[SOLVED] Metal compute shaders threadgroup & threadExecutionWidth

Metal compute shaders threadgroup & threadExecutionWidth

Can someone explain in simple terms what threadgroup conceptually is in Metal compute shaders and other terms such as SIMD group, threadExecutionWidth (wavefront)? I read the docs but am more confused. For instance, if I have a 1024x1024 image, how many threadgroups can I have, how can I map thread to each pixel, how many can run concurrently, etc.? I can't find WWDC video describing compute shaders and these concepts.

Solution

A threadgroup is a group of threads that work together to solve a certain (sub)problem. You can have a maximum of 512 or 1024 threads in a threadgroup (depending on the device you're using).

The threadExecutionWidth is the size of the SIMD groups used. It's typically 32, meaning each SIMD group has 32 threads in it. For optimal performance, the number of threads in your threadgroup should be a multiple of threadExecutionWidth. (This is indeed what others call the wavefront or warp.)

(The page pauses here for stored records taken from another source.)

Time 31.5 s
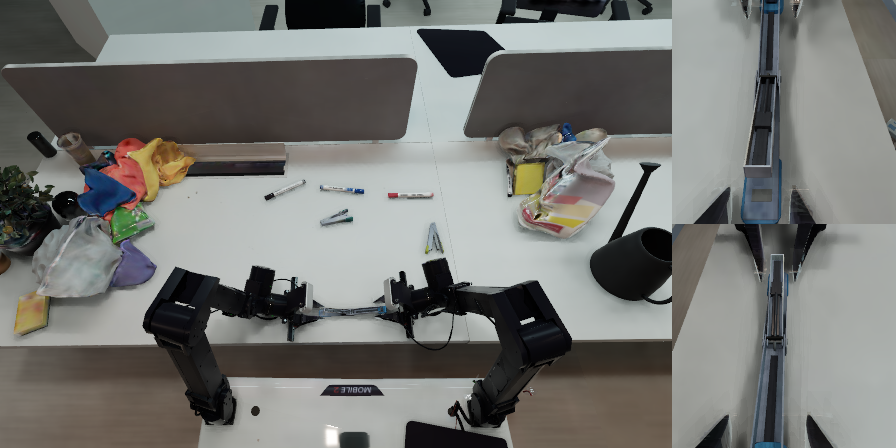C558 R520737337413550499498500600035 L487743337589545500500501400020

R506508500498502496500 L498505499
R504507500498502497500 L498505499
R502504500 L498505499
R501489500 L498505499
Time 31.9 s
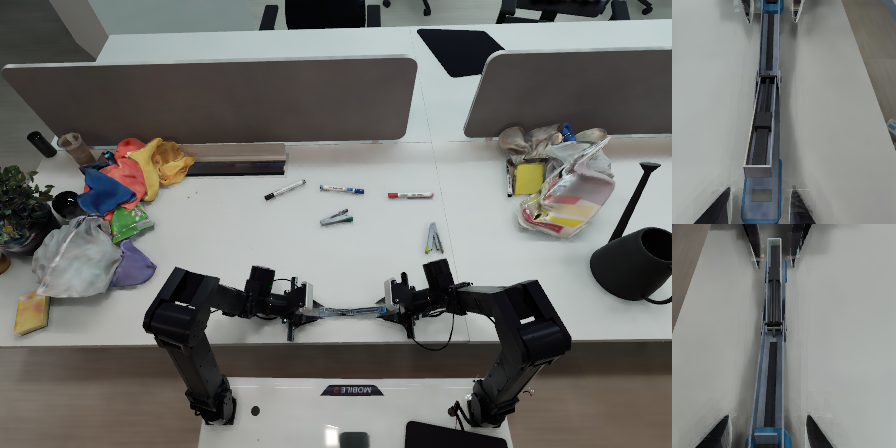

If you have a 1024x1024 image and you want one thread to process one pixel, and the maximum threadgroup size is 512, then you can create a grid of 1024x1024 threads that consists of 32x64 threadgroups of size 32x16 (i.e. 512).

But really, you can divide up the threads however you want. You could also have a grid of 2x1024 threadgroups of size 512x1, or whatever.